On the topic of the budget, which he voted against, Winfield said: “It’s bipartisan. It’s historic in a way. I say it’s historic because we haven’t targeted poor people the way that we have in this budget. We’ve been seduced by bipartisanship. It being bipartisan doesn’t make it good. When you look at 10,000 people and [tell them] they don’t have access to their healthcare program, you can’t possibly call that good.”

When the panel was opened for questions by CCSU students and other attendees, each politician again stressed the seriousness of having everyone participate in one way or another to see change.
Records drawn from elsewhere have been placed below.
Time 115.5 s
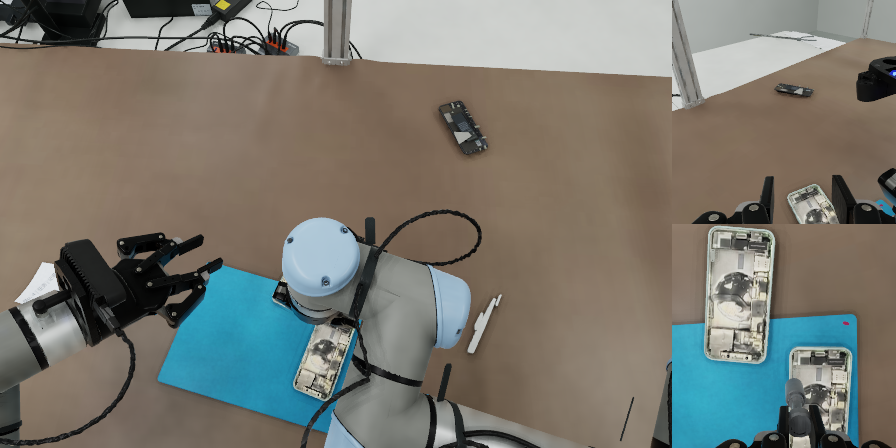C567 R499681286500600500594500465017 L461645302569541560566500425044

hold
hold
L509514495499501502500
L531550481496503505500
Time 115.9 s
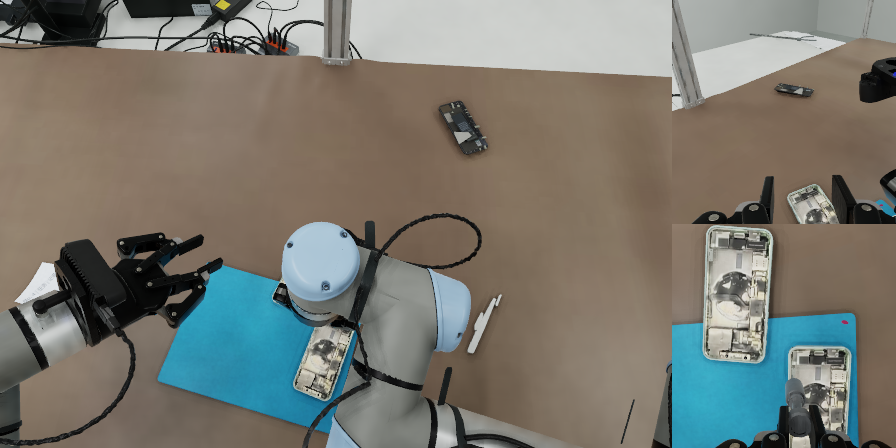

“Look for chances to be involved. We will change things by being involved and by making things our priority,” Tercyak explained. “It’s part of how you folks got into the mess you were in. Somebody who didn’t want to raise taxes had a good idea: ‘They can afford to pay a little bit for the university system.’ Then it grows, and their argument is: ‘It’s a bargain compared to Yale!’ Get involved. Make it easy.”

“Get ready to give suggestions and advice to us,” Porter told a student. “Only you can tell us what’s the best way for us to help you.”

At the end of the event, attendees informed The Recorder they were glad that they had come, finding the occasion informative in both the state of things in Connecticut and how to enact solutions to current problems. Octavia Galigher, a transfer pre-nursing junior, was one such attendee.

“I liked how they were able to talk to us,” Galigher said. “I didn’t know Connecticut passed the budget and the cuts to college — like, I just started here, so that’s a big issue for me. Cuts to health insurance are going to affect me as well.”